Trans-Planckian enhancements of the primordial non-Gaussianities
Hael Collins, R. Holman
TL;DR
This work investigates how short-distance Lorentz-violating effects during inflation can enhance primordial non-Gaussianities. Using an effective-field-theory framework with two leading cubic operators that break time vs. space symmetries, it computes the resulting three-point function amplitudes ${\cal A}_1$ and ${\cal A}_2$ and translates them into an effective $f_{\rm nl}$ with distinct momentum dependences. It finds that Case I yields a nearly scale-independent enhancement $f_{\rm nl} \sim \sqrt{\epsilon}\,{M_{\rm pl}\over M}$, while Case II produces a scale-dependent, oscillatory signal that grows with $k$, both subject to stringent current and future observational bounds. The results imply that three-point constraints can tightly bound the trans-Planckian scale $M$, often more strongly than the power spectrum, guiding the viability of Lorentz-violating scenarios in inflation.
Abstract
This article examines how breaking a Lorentz-invariant description of nature at tiny space-time intervals would affect the non-Gaussian character of the pattern of primordial perturbations left by inflation.
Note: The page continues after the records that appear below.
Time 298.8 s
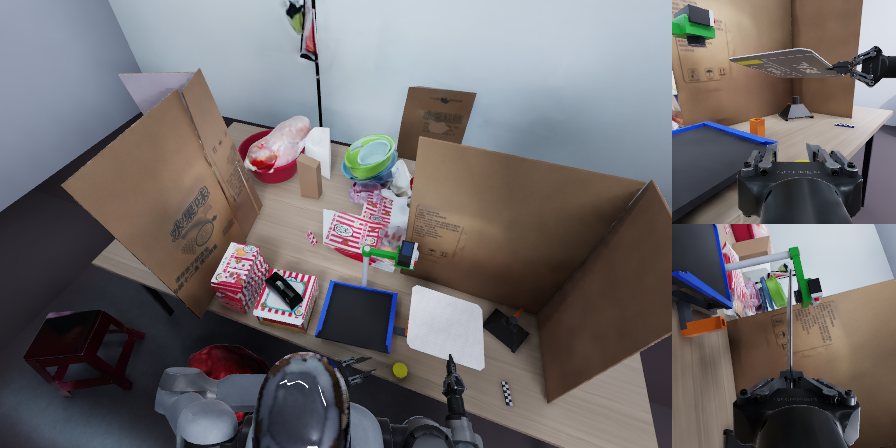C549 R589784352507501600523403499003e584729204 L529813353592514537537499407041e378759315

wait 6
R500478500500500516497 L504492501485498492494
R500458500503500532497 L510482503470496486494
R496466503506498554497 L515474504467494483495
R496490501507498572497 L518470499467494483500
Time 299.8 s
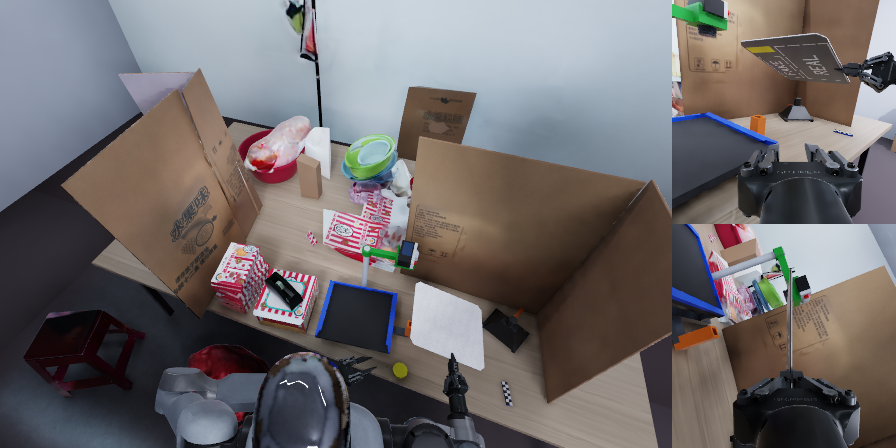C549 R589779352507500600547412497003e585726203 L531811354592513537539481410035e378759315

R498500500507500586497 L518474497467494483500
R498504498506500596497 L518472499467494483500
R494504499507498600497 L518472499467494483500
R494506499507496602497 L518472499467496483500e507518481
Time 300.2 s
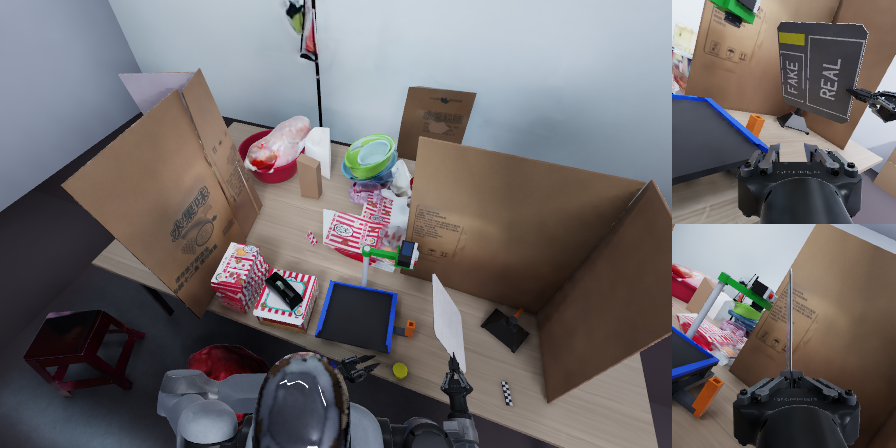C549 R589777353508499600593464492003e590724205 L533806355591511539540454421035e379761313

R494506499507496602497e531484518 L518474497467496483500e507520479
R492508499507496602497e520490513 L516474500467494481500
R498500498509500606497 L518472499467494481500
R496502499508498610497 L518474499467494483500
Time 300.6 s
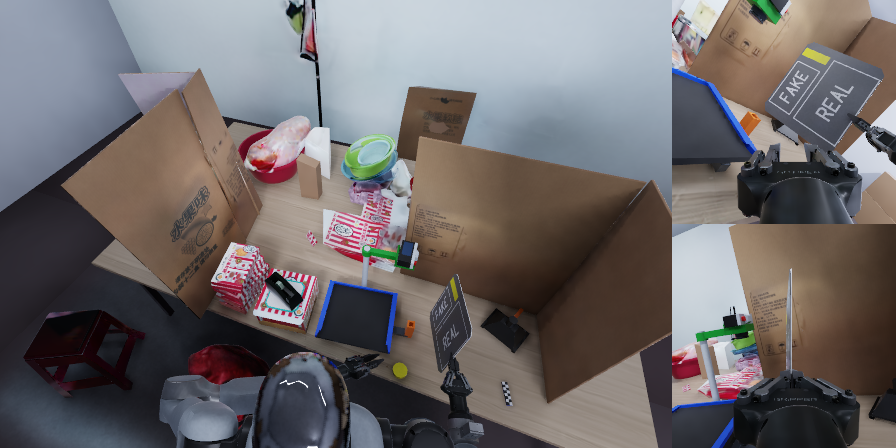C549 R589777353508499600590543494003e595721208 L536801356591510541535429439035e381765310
We specifically study a set of irrelevant operators that preserve the spatial symmetries of the usual inflationary background. The non-Gaussian component in the primordial fluctuations can be much larger than the usual, small, inflationary prediction and can thus lead to much stronger constraints on the role of "trans-Planckian" physics in inflation than those from the measurements of the primordial power spectrum.